Segregation makes no distinction but racial ones: Till entered the Army as a known criminal, according to a cynical policy that forced law-abiding black citizens into the same units with men as ill-equipped for military service as Till was.

[Kaplan is lying on two different levels here. First, since at least the 1990s, many blacks (e.g., columnist William Raspberry), and not just radicals, have called for black felons to be saved from prison, and left in the community, asserting that it somehow harmed the community, to be bereft of its criminals. Thus, the idea that blacks are deeply offended by having to deal with criminals is garbage. Second, she lies about the policy she calls “cynical.” The policy of permitting criminals to avoid jail by instead serving in the military applied equally to whites and blacks alike, went on for generations, and necessarily involved both the military and the criminal justice system.

When I was a kid during the early 1970s, I had numerous friends who skirted jail that way, variously joining the U.S. Marine Corps and the Navy. In 1990, as a foster care caseworker, I had an idiot, 18-year-old black boy who participated in a robbery with some friends. (He was an idiot, because he denied that he was guilty of a crime, because he didn’t use a weapon or put his hands on the victim.) I don’t remember if it was a recruiter or a court employee, but a guy I spoke with said I was dating myself, in asking for the service out, because the policy had been ended years before.]

Official Army policy was "separate but equal" but there was nothing equal for blacks in the brutal conditions of their training, in not being allowed into combat, in segregated barracks--even for officers--and in the undignified manner in which they were forced to live as they endangered their lives to liberate Europe from Nazism.
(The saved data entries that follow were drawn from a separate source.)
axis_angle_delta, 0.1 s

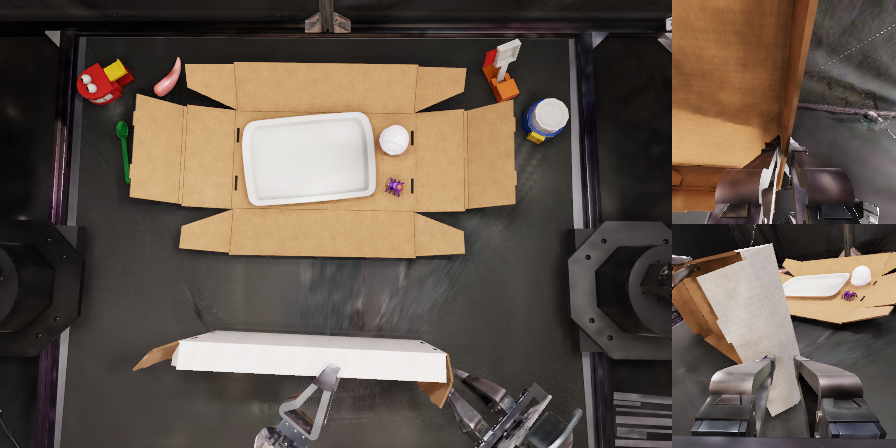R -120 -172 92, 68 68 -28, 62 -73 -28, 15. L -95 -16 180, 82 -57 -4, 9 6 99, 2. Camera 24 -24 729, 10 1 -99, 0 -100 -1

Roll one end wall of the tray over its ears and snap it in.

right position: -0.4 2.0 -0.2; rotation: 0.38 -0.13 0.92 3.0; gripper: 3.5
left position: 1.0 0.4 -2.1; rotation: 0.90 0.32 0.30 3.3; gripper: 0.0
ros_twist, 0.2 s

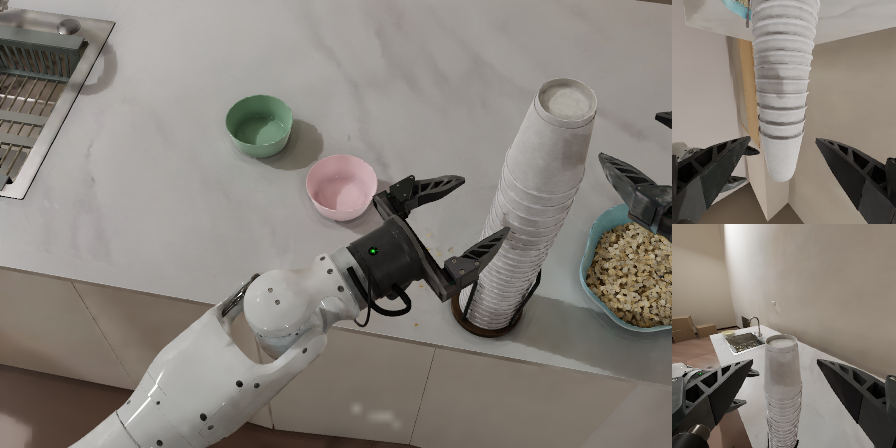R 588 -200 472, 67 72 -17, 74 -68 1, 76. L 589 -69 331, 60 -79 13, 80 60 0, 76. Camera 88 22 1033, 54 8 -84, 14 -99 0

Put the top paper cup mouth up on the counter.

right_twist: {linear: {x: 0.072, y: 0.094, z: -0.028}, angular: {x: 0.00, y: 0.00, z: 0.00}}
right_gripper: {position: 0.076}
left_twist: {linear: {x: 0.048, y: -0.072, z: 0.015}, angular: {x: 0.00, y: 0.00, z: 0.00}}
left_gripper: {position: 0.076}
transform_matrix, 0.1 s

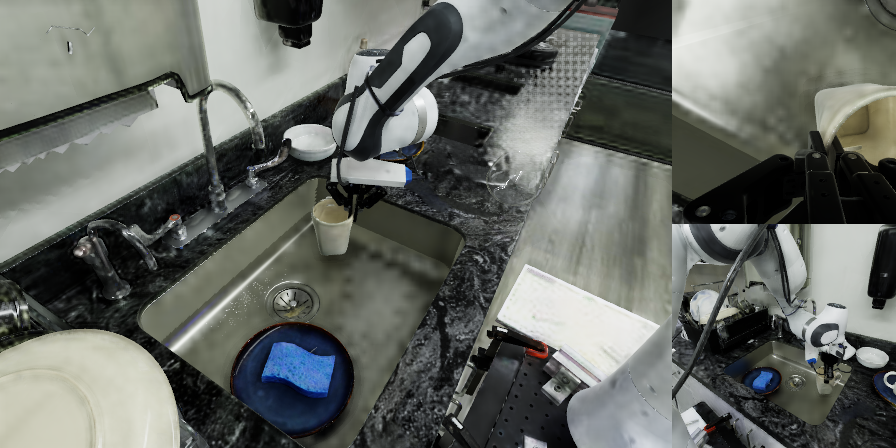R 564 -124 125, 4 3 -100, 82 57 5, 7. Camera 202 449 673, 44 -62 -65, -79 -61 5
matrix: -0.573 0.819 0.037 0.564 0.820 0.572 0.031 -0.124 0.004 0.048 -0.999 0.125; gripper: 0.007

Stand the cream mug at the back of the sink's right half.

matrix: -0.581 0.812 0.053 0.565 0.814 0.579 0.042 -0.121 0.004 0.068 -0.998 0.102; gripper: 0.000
[I’m not aware of any “brutal conditions of their training,” or “undignified manner in which they were forced to live,” and neither is Alice Kaplan. She’s just lying again. We’re talking about a goddamned war, for cryin’ out loud! If anything, black soldiers lived in a much more “dignified manner” than white soldiers, who were much more likely to get maimed or killed.]

It was obvious to black GIs that even German prisoners of war received better treatment than they did. [What?!] This was a case of Jim Crow law writ nationwide, and, in the course of World War II, it meant that American-style apartheid was exported to Europe, North Africa and the Pacific, for all the world to see.

[She gives no examples, because she can’t. Alice Kaplan is a self-caricature of a phony “historian.”]

I found Louis Till's grave in France, in a small plot of land outside the official grounds of the Oise-Aisne World War I American cemetery. [No doubt, she got some sort of prestigious grant to do that.] In what is known as "Plot E" there are 96 markers, marble squares with numbers and no names. Eighty of these graves belong to African-American soldiers, all of them tried and convicted in U.S. Army courts-martial of crimes of rape and murder. That means that 83 percent of the men executed in Europe, North Africa and the Mediterranean
Theaters of Operation were African-Americans, in an Army that was only 8.5 percent black. The procedures in their trials were faulty enough to have led to a total reform of military justice after WWII, to a uniform code and the establishment of a court of military appeals.

[More garbage.]

Perhaps the Army felt it was protecting the honor of the other war dead by consolidating its convicted criminals in Plot E. [She just pulled a switch. Before, she was upset that law-abiding blacks had to serve with black criminals. Now, she mocks the idea of separating the graves of men who died serving their country honorably from those of executed murderers, who hadn’t served their country at all. She has no intellectual integrity at all.] Army officials may have believed they were sparing the families of those criminals by informing them only that their loved ones had died "due to willful misconduct." Mamie Till asked a lawyer friend to find out more, and after many requests, he was finally given permission to consult Louis Till's court-martial transcript. The Army sent Mamie Till her husband's engraved silver signet ring, which she gave to her son. Most families never knew how or why their loved ones died and don't know where they are to this day.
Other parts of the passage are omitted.